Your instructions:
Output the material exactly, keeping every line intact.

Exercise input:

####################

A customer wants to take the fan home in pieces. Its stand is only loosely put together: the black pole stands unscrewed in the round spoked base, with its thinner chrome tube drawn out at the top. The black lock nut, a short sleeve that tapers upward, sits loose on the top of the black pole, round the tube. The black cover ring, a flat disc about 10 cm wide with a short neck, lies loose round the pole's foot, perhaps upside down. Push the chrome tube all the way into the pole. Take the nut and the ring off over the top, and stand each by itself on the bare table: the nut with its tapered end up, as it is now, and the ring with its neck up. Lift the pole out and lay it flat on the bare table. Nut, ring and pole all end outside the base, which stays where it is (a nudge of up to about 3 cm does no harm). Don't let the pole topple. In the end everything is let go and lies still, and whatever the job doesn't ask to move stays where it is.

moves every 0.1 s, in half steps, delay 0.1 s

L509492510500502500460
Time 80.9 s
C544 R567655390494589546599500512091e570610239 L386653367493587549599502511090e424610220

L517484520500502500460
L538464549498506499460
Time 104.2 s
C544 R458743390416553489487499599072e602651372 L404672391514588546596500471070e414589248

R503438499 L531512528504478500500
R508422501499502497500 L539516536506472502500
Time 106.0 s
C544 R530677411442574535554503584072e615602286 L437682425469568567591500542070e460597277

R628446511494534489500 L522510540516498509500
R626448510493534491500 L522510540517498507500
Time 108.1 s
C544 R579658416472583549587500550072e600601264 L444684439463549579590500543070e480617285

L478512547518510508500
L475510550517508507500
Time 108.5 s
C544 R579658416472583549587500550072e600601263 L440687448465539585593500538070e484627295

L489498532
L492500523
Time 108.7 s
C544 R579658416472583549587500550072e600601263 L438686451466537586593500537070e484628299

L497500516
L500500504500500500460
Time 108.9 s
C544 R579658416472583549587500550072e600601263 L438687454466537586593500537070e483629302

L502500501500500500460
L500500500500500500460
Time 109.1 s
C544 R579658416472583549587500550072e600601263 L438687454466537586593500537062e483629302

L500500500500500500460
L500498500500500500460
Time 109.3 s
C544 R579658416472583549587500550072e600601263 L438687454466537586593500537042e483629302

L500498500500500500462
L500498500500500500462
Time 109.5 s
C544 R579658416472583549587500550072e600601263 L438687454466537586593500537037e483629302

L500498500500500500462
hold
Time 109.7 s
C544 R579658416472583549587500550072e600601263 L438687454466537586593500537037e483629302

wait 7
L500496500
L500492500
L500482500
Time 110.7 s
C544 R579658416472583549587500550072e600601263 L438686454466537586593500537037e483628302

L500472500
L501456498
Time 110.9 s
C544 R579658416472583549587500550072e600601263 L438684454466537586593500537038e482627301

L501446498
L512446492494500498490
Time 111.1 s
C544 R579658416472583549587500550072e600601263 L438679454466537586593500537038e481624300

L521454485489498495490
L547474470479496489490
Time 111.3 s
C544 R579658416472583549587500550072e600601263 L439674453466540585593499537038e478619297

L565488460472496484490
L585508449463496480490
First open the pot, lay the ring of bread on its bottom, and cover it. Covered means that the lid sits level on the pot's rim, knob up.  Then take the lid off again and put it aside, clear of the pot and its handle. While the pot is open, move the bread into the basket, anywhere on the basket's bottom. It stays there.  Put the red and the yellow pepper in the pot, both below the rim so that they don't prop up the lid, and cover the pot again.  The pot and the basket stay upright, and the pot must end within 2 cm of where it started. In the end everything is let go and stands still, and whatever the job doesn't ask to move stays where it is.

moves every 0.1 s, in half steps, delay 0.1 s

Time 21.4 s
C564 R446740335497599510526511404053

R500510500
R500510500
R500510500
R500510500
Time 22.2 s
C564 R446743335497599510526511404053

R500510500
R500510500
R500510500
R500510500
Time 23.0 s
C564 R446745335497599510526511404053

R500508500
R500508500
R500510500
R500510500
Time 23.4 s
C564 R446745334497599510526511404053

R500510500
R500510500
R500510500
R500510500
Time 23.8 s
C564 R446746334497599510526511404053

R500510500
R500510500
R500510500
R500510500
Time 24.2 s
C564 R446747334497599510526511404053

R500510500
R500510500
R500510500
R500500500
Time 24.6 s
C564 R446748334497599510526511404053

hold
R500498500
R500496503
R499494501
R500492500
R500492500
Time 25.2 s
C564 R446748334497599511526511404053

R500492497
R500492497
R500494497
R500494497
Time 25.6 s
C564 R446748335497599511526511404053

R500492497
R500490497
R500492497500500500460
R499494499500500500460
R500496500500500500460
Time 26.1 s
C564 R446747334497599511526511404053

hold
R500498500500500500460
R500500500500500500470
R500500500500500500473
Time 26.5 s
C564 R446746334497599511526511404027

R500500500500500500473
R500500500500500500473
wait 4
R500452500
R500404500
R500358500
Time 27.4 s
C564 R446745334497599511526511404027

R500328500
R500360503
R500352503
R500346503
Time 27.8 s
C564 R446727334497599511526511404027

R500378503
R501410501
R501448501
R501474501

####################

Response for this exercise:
A customer wants to take the fan home in pieces. Its stand is only loosely put together: the black pole stands unscrewed in the round spoked base, with its thinner chrome tube drawn out at the top. The black lock nut, a short sleeve that tapers upward, sits loose on the top of the black pole, round the tube. The black cover ring, a flat disc about 10 cm wide with a short neck, lies loose round the pole's foot, perhaps upside down. Push the chrome tube all the way into the pole. Take the nut and the ring off over the top, and stand each by itself on the bare table: the nut with its tapered end up, as it is now, and the ring with its neck up. Lift the pole out and lay it flat on the bare table. Nut, ring and pole all end outside the base, which stays where it is (a nudge of up to about 3 cm does no harm). Don't let the pole topple. In the end everything is let go and lies still, and whatever the job doesn't ask to move stays where it is.

moves every 0.1 s, in half steps, delay 0.1 s

L509492510500502500460
Time 80.9 s
C544 R567655390494589546599500512091e570610239 L386653367493587549599502511090e424610220

L517484520500502500460
L538464549498506499460
Time 104.2 s
C544 R458743390416553489487499599072e602651372 L404672391514588546596500471070e414589248

R503438499 L531512528504478500500
R508422501499502497500 L539516536506472502500
Time 106.0 s
C544 R530677411442574535554503584072e615602286 L437682425469568567591500542070e460597277

R628446511494534489500 L522510540516498509500
R626448510493534491500 L522510540517498507500
Time 108.1 s
C544 R579658416472583549587500550072e600601264 L444684439463549579590500543070e480617285

L478512547518510508500
L475510550517508507500
Time 108.5 s
C544 R579658416472583549587500550072e600601263 L440687448465539585593500538070e484627295

L489498532
L492500523
Time 108.7 s
C544 R579658416472583549587500550072e600601263 L438686451466537586593500537070e484628299

L497500516
L500500504500500500460
Time 108.9 s
C544 R579658416472583549587500550072e600601263 L438687454466537586593500537070e483629302

L502500501500500500460
L500500500500500500460
Time 109.1 s
C544 R579658416472583549587500550072e600601263 L438687454466537586593500537062e483629302

L500500500500500500460
L500498500500500500460
Time 109.3 s
C544 R579658416472583549587500550072e600601263 L438687454466537586593500537042e483629302

L500498500500500500462
L500498500500500500462
Time 109.5 s
C544 R579658416472583549587500550072e600601263 L438687454466537586593500537037e483629302

L500498500500500500462
hold
Time 109.7 s
C544 R579658416472583549587500550072e600601263 L438687454466537586593500537037e483629302

wait 7
L500496500
L500492500
L500482500
Time 110.7 s
C544 R579658416472583549587500550072e600601263 L438686454466537586593500537037e483628302

L500472500
L501456498
Time 110.9 s
C544 R579658416472583549587500550072e600601263 L438684454466537586593500537038e482627301

L501446498
L512446492494500498490
Time 111.1 s
C544 R579658416472583549587500550072e600601263 L438679454466537586593500537038e481624300

L521454485489498495490
L547474470479496489490
Time 111.3 s
C544 R579658416472583549587500550072e600601263 L439674453466540585593499537038e478619297

L565488460472496484490
L585508449463496480490
First open the pot, lay the ring of bread on its bottom, and cover it. Covered means that the lid sits level on the pot's rim, knob up.  Then take the lid off again and put it aside, clear of the pot and its handle. While the pot is open, move the bread into the basket, anywhere on the basket's bottom. It stays there.  Put the red and the yellow pepper in the pot, both below the rim so that they don't prop up the lid, and cover the pot again.  The pot and the basket stay upright, and the pot must end within 2 cm of where it started. In the end everything is let go and stands still, and whatever the job doesn't ask to move stays where it is.

moves every 0.1 s, in half steps, delay 0.1 s

Time 21.4 s
C564 R446740335497599510526511404053

R500510500
R500510500
R500510500
R500510500
Time 22.2 s
C564 R446743335497599510526511404053

R500510500
R500510500
R500510500
R500510500
Time 23.0 s
C564 R446745335497599510526511404053

R500508500
R500508500
R500510500
R500510500
Time 23.4 s
C564 R446745334497599510526511404053

R500510500
R500510500
R500510500
R500510500
Time 23.8 s
C564 R446746334497599510526511404053

R500510500
R500510500
R500510500
R500510500
Time 24.2 s
C564 R446747334497599510526511404053

R500510500
R500510500
R500510500
R500500500
Time 24.6 s
C564 R446748334497599510526511404053

hold
R500498500
R500496503
R499494501
R500492500
R500492500
Time 25.2 s
C564 R446748334497599511526511404053

R500492497
R500492497
R500494497
R500494497
Time 25.6 s
C564 R446748335497599511526511404053

R500492497
R500490497
R500492497500500500460
R499494499500500500460
R500496500500500500460
Time 26.1 s
C564 R446747334497599511526511404053

hold
R500498500500500500460
R500500500500500500470
R500500500500500500473
Time 26.5 s
C564 R446746334497599511526511404027

R500500500500500500473
R500500500500500500473
wait 4
R500452500
R500404500
R500358500
Time 27.4 s
C564 R446745334497599511526511404027

R500328500
R500360503
R500352503
R500346503
Time 27.8 s
C564 R446727334497599511526511404027

R500378503
R501410501
R501448501
R501474501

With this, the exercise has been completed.